TENNESSEE – Parents and community members in Shelby and Davidson Counties who are challenging the constitutionality of the Tennessee Education Savings Account (ESA) voucher law filed a motion Friday asking the Chancery Court for Davidson County to halt implementation of the program before the state begins diverting taxpayer funds to private schools.

The motion asks the court to stop implementation of the law — which applies only to students living in those counties — that would illegally siphon much-needed taxpayer funds away from their public schools.

Although Tennessee’s voucher program was originally slated to begin in the 2021-2022 school year, Governor Bill Lee’s administration has rushed to distribute private school vouchers in the fall of 2020, despite the ongoing COVID-19 pandemic, which caused hundreds of millions to be slashed from education funding in the emergency budget passed by the state legislature in March.

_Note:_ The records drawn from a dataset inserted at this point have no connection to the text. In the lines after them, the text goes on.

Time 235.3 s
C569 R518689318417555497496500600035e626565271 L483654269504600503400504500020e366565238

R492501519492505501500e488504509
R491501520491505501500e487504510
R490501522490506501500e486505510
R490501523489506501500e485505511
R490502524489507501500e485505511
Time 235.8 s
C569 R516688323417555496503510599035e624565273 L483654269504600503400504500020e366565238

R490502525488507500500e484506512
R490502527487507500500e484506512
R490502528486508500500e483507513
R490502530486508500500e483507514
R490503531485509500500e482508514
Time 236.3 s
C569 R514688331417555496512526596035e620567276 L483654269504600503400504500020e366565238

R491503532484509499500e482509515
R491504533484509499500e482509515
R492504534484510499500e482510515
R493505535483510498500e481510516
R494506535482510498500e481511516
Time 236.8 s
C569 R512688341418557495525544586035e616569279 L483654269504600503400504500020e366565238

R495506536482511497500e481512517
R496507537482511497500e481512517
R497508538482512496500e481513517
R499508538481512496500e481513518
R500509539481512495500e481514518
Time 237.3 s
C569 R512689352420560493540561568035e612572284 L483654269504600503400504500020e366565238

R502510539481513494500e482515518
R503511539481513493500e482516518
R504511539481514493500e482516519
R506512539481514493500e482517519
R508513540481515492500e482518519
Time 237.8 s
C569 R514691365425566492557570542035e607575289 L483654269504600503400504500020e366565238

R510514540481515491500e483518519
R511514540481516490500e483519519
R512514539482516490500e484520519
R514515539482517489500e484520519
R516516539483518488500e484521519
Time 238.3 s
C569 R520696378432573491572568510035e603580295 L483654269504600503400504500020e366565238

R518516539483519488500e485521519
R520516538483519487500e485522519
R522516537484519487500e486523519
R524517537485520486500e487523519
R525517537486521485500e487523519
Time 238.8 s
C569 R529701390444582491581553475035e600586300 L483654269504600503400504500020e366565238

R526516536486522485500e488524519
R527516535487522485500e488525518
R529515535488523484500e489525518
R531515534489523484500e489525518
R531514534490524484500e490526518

Shelby County Schools and Metro Nashville Public Schools were already underfunded before the COVID-19 pandemic. The current crisis will only increase the need for funding and resources in these schools.

“Schools throughout Tennessee have been chronically underfunded for years. Diverting money to pay for private school vouchers in Shelby County and Nashville is not going to solve this problem, and will only exacerbate the challenges these districts face to provide all students with a quality education,” said Chris Wood, partner at Robbins Geller Rudman & Dowd LLP, which has joined with the ACLU of Tennessee, the Southern Poverty Law Center, and Education Law Center to represent the plaintiffs in the lawsuit. Southern Poverty Law Center and Education Law Center collaborate on the national Public Funds Public Schools campaign.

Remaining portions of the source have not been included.